Whichever of these are used, the cached artefact under _Inline/ is pinned to that build's instruction set -- delete _Inline/ (or use a separate one per host) if the directory is shared across machines with different CPUs, or a stale binary built for a narrower instruction set than the current host will simply keep being reused.

Tuning the OpenMP runtime

These are standard OpenMP environment variables libgomp already reads at run time (set before running your script, no module-specific handling needed) -- listed here because they matter most for exactly the workloads this module has: score_all_xs's per-point parallel loop and use_openmp_fit's per-tree parallel loop.

  • OMP_NUM_THREADS=N -- caps how many threads a parallel region uses.
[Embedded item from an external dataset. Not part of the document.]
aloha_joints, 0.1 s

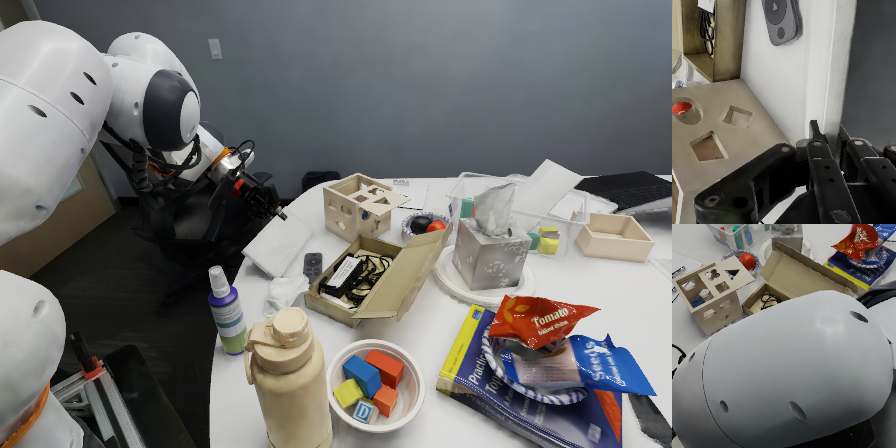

Useful to leave headroom for other work sharing the machine, or to pin down use_openmp_fit reproducibility checks (see its docs above: results don't depend on this, but it's a natural thing to vary when confirming that).

  • OMP_PROC_BIND=close / OMP_PLACES=cores -- on multi-socket or otherwise NUMA machines, pins each thread to a core near where its data already lives instead of letting the OS scheduler migrate threads across sockets mid-run. Both score_all_xs (each thread scans its own slice of the packed query buffer) and use_openmp_fit (each thread builds one tree from packed training data) benefit from this when the input is large enough to not fit comfortably in one socket's cache.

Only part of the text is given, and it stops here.